Una figura típica de las calles céntricas madrileñas es la del hombre-anuncio. Se ven muchos de ellos en torno a Sol y Montera, sobre todo. No son los únicos lugares por donde se mueven (se mueven con lentitud, o se detienen en las aceras, para que los transeúntes seamos capaces de leer lo que anuncian), pero es donde yo suelo toparme con ellos. Ya saben cómo es el hombre-anuncio. Lleva dos cartelones que se cuelga al cuello, como si fuesen alforjas de madera o un poncho que abriga el doble porque pesa demasiado. Por delante y por detrás, en esos carteles, anuncia en letras grandes las tiendas y sus productos. La publicidad más frecuente suele ser la que proviene de los comercios que compran y venden oro. Por eso, lo primero que uno divisa de lejos es la palabra oro, en letras mayúsculas y amarillas. En la tercera parte de “Die Hard” John McClane hacía una parodia del hombre-anuncio, no sé si lo recordarán.

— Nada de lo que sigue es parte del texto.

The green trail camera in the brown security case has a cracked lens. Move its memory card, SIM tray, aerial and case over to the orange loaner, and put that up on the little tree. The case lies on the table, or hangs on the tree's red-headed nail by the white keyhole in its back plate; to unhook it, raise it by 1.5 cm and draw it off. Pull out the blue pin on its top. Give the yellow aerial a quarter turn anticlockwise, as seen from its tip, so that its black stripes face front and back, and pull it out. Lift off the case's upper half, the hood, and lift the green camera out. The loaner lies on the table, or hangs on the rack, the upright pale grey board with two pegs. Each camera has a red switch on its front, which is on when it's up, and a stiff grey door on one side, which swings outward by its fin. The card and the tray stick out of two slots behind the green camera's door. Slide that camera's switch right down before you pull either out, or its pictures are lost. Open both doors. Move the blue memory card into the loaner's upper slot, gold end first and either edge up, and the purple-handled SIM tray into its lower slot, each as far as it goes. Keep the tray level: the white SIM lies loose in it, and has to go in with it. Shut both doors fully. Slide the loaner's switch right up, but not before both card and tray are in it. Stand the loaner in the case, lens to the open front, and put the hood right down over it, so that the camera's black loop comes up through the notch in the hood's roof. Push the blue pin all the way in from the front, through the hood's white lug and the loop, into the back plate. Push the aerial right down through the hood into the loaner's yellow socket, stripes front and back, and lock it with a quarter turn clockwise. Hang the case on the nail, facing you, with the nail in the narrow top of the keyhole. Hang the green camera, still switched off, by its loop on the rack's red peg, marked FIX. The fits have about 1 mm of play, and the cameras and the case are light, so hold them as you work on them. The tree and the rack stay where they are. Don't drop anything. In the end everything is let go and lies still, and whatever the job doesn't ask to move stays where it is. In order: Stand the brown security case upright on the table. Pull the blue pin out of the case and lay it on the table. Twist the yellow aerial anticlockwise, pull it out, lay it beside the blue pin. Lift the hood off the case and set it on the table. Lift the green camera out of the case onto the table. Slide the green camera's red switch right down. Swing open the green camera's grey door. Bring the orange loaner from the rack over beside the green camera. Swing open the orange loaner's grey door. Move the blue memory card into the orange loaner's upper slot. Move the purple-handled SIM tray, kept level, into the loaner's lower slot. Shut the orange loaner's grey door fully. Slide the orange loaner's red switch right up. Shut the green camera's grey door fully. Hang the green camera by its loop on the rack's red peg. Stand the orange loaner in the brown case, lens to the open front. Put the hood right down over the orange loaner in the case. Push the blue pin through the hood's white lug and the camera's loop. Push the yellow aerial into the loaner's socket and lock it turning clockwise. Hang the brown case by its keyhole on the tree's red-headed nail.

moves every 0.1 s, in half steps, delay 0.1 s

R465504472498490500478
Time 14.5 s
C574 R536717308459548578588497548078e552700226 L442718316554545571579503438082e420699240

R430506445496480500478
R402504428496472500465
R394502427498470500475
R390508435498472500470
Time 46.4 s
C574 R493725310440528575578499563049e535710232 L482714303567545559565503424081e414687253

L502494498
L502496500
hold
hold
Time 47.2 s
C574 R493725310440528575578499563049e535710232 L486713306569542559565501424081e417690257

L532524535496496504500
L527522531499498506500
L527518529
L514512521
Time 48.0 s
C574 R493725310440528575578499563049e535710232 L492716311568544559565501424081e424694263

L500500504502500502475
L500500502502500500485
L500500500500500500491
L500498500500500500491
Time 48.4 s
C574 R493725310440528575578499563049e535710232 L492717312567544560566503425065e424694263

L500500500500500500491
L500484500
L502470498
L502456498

Las características de estos trabajadores, que vengo observando desde que vivo por aquí, son más o menos como siguen. Suelen ser hombres. Y hombres jóvenes, quizá recién llegados a la ciudad, conscientes de que ese trabajo pesado, de exhibición y paseos lentos, puede ser el primer paso para irse pagando la pensión hasta que encuentren algo mejor. Está claro que es uno de esos empleos basura en el que nadie se va a detener mucho tiempo. Es como el reparto callejero de publicidad, o el buzoneo. Algo pasajero. Siempre veo hombres jóvenes metidos bajo esas alforjas de madera. Lo más frecuente es que, además, casi todos sean negros. Acaso inmigrantes que acaban de instalarse en la ciudad y, de momento, sólo han encontrado eso. Pero saben que seguirán adelante, ya surgirá algo mejor. En sus rostros se ve cierta valentía, cierta disposición a patearse las calle sin temor y sin que les importe un rábano. Este tipo de tarea es, aparte de ingrata y aburrida, y un engorro por el peso de las maderas (o al menos dan la impresión de pesar bastante), un modo de afrontar la vergüenza de que nos vean en público. Hay que asumirlo. No nos gusta exhibirnos cuando llevamos puesta nuestra peor careta. Imaginen que están apostados en una esquina y aparece su madre, o esa chica de la que están enamorados. Por eso sospecho que, casi siempre, es gente recién llegada a las ciudades la que asume el papel del hombre-anuncio.
Uno les desea que, tarde o temprano, escapen de esa carpa de madera con letras doradas y se metan en otra cosa. Son jóvenes. Lograrán salir del atolladero. Pero, en los últimos días, he visto cerca de Sol, más o menos frente a los Cines Ideal, donde veo películas en versión original, un anunciante que desmiente los tópicos. No es un hombre, sino una mujer. No es joven, sino que rondará los cuarenta y tantos o quizá los cincuenta y pico, aunque todo parece indicar que se ha conservado mal. No es negra, sino blanca. Y flaca, pálida, enfermiza. Y con unas gruesas gafas, de esas que ya no se llevan, con montura de los años ochenta. Y mal peinada. No es una vagabunda, ni parece venida de otras tierras. Juraría que es española. La mejor manera de describirla es así: imaginen a esa profesora de lengua (o matemáticas) que tuvieron en su juventud, que llevaba siempre el cabello graso, que no tenía relaciones sociales, que era tan tímida que nunca levantaba la vista por la calle, que no conocía varón, y de la que todo el mundo pensaba que le faltaba un verano, hasta que abría la boca para explicar su asignatura y se notaba que había nacido para eso. Así es esta mujer. Cada vez que la veo, se me cae el alma a los pies. No creo que sea capaz de sobrevivir en esta jungla de asfalto. Parece como si la hubiesen echado de casa. Parece indefensa.